The instrumentation is successively applied to a group of recompilation target methods provided by the sampling profiler at every fixed sampling interval. After installation, the recompilation controller periodically monitors the completion of profile collections on all of these methods, and if completed, it proceeds to the inlining analysis step described in the next section. This is implemented by setting a maximum wait count for the recompilation controller to give up the thread execution. If necessary, it stops profiling for methods that are invoked very infrequently and which will never reach the predetermined number of samples by directly manipulating the current profile count for those methods.

Figure 5. A simple graph is constructed for the profile-based inlining decisions. Nodes indicate methods to be recompiled, and edges show the dominant call edges from caller to callee. These dominant call edges are likely to be included within the hot call paths that should be considered for inlining requests.

3.2 Profile-Based Inlining Decision

The recompilation candidates grouped together and given to the recompilation controller are then examined to identify the hot call paths appropriate for inlining among them. Upon completion of collecting the call site information, the decision on requesting method inlining proceeds with the following steps.

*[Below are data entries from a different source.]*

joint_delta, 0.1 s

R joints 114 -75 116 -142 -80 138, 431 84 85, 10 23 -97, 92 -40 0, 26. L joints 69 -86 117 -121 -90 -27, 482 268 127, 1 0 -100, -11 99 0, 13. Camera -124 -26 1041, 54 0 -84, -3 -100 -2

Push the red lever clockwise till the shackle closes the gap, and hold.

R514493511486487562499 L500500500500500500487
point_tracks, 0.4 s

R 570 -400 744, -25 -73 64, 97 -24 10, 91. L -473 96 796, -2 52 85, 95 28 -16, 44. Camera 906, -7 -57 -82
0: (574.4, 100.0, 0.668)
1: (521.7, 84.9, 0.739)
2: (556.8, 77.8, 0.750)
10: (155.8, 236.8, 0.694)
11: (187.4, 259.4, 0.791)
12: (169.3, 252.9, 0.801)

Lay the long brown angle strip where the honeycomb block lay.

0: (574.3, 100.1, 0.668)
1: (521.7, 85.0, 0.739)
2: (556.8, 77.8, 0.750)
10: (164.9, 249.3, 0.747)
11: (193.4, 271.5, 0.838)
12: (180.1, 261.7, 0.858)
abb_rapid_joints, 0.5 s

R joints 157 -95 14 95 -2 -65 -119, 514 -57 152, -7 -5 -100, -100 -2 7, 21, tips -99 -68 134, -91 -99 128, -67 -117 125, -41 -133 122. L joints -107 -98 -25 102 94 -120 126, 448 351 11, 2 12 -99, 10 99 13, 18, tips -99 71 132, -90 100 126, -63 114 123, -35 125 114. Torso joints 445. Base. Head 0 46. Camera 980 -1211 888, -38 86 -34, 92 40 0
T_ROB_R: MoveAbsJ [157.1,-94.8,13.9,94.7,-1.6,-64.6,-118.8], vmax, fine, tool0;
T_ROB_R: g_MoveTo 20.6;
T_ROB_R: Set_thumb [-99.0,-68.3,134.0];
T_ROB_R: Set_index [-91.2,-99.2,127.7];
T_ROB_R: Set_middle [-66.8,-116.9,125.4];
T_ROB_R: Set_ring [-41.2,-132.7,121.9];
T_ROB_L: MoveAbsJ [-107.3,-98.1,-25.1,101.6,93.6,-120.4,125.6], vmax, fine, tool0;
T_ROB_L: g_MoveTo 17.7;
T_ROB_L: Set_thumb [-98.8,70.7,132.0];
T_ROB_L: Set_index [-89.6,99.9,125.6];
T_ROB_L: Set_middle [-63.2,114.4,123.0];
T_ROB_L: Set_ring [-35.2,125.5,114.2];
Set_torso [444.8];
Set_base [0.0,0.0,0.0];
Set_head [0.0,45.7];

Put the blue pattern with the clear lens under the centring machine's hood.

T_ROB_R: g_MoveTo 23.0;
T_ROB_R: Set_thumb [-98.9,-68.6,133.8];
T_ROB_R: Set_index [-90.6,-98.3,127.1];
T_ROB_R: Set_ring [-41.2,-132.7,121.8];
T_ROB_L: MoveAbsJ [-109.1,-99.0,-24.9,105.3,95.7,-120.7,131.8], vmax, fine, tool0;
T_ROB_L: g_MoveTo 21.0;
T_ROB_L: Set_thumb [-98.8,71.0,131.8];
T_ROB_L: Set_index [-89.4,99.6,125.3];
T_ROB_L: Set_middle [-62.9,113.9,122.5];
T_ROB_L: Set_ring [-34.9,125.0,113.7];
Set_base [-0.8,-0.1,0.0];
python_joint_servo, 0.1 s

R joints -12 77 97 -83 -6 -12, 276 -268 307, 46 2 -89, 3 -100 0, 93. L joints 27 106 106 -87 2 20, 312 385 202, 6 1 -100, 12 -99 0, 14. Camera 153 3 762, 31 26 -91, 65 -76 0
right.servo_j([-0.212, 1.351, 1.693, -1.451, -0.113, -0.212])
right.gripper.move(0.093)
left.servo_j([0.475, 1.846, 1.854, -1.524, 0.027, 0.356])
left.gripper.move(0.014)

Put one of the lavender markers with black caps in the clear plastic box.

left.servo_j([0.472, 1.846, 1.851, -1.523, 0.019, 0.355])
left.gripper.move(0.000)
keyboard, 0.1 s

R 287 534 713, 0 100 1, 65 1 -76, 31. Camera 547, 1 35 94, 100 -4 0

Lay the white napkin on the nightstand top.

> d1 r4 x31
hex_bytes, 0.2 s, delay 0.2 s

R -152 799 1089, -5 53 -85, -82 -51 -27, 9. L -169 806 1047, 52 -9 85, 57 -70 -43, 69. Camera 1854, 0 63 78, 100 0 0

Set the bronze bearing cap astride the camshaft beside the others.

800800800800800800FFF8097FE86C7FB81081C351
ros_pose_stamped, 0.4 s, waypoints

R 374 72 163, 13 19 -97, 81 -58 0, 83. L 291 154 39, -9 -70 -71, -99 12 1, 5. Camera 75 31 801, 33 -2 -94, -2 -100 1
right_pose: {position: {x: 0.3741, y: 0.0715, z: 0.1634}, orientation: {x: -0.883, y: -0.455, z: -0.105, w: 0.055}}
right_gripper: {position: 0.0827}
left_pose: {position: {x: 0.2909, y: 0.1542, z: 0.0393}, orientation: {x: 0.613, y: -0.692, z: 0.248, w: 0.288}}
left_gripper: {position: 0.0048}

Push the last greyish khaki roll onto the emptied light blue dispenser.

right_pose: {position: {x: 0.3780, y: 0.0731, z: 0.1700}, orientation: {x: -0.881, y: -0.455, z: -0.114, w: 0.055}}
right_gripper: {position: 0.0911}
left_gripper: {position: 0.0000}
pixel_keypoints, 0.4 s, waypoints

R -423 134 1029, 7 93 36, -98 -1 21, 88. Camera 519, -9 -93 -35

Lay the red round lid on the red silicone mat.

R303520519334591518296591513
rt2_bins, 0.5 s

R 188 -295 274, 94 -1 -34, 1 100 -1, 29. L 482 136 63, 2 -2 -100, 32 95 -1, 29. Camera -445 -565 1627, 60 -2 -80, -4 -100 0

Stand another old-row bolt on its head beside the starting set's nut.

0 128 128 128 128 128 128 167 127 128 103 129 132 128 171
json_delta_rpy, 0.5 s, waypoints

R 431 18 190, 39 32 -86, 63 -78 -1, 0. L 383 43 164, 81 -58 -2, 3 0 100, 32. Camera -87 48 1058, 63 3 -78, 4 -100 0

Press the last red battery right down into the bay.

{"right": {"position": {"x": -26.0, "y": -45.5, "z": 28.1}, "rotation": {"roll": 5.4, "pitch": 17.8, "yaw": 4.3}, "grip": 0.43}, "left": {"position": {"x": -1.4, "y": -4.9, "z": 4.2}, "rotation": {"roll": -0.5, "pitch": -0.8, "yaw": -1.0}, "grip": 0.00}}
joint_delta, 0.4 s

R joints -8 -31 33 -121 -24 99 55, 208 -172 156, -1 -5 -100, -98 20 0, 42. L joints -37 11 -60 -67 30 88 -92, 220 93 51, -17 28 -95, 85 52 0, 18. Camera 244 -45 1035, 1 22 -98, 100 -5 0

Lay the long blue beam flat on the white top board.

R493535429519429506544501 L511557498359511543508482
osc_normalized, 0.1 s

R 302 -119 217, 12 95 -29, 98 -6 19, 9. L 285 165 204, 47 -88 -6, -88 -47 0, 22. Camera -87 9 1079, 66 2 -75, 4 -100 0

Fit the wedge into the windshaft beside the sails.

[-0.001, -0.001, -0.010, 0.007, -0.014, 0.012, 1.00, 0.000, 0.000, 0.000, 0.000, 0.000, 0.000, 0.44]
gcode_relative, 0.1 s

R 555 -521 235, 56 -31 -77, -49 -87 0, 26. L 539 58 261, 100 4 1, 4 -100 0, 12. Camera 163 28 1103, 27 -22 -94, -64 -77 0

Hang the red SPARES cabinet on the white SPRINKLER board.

1. Examination of the call site distribution profile: For each of the instrumented methods, the profiling result is examined in the first step. If there are just one or a few dominant call sites found in the profile information and the execution frequency is not too low, these are considered important candidates for inlining and thus a connection is created between the caller and the callee for each hot call edge. The edge is associated with a distribution ratio based on the count given to the corresponding call site address in the profile[4]. At the end of this step, a partial call graph is constructed, where nodes indicate recompilation candidate methods, each of which has a hotness count, and edges show dominant call connections from caller to callee, each assigned a distribution ratio (see Figure 5).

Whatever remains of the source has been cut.